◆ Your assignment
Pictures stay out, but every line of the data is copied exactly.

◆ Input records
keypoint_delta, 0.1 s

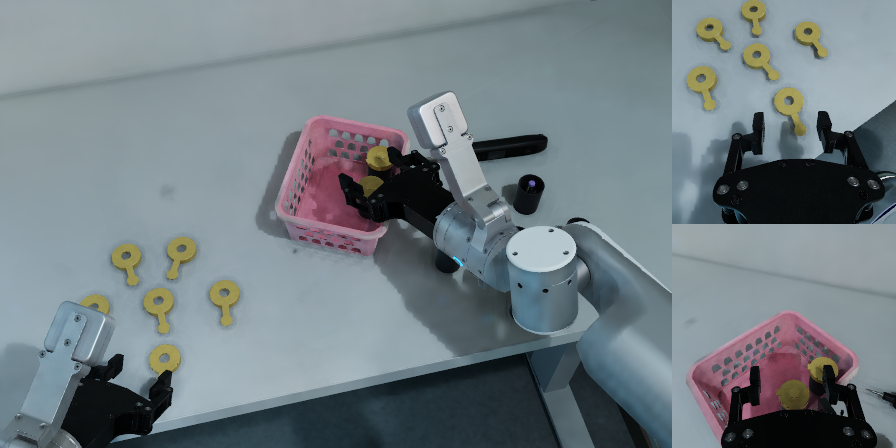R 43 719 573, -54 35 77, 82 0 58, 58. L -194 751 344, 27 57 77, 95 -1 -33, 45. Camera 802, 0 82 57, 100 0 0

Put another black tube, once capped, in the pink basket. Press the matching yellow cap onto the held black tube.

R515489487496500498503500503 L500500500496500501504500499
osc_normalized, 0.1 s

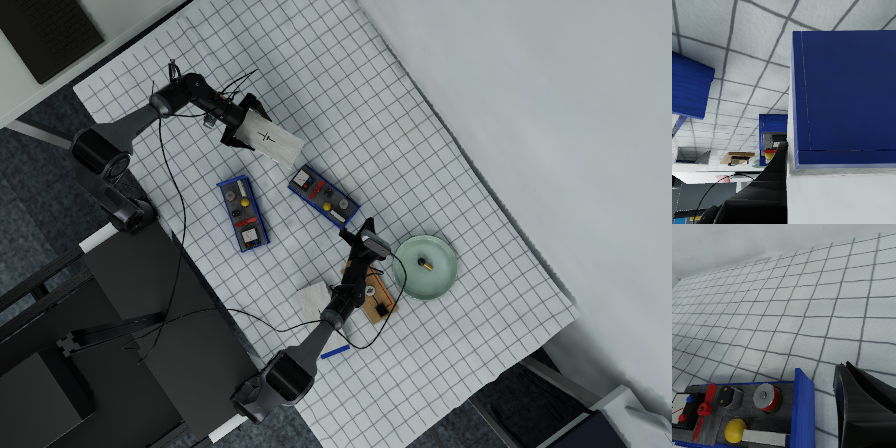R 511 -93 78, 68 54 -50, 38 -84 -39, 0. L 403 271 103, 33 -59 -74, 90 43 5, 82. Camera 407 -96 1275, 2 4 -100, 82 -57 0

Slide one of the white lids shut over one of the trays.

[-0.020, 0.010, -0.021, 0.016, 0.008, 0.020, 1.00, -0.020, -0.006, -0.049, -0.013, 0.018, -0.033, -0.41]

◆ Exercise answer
keypoint_delta, 0.1 s

R 43 719 573, -54 35 77, 82 0 58, 58. L -194 751 344, 27 57 77, 95 -1 -33, 45. Camera 802, 0 82 57, 100 0 0

Put another black tube, once capped, in the pink basket. Press the matching yellow cap onto the held black tube.

R515489487496500498503500503 L500500500496500501504500499
osc_normalized, 0.1 s

R 511 -93 78, 68 54 -50, 38 -84 -39, 0. L 403 271 103, 33 -59 -74, 90 43 5, 82. Camera 407 -96 1275, 2 4 -100, 82 -57 0

Slide one of the white lids shut over one of the trays.

[-0.020, 0.010, -0.021, 0.016, 0.008, 0.020, 1.00, -0.020, -0.006, -0.049, -0.013, 0.018, -0.033, -0.41]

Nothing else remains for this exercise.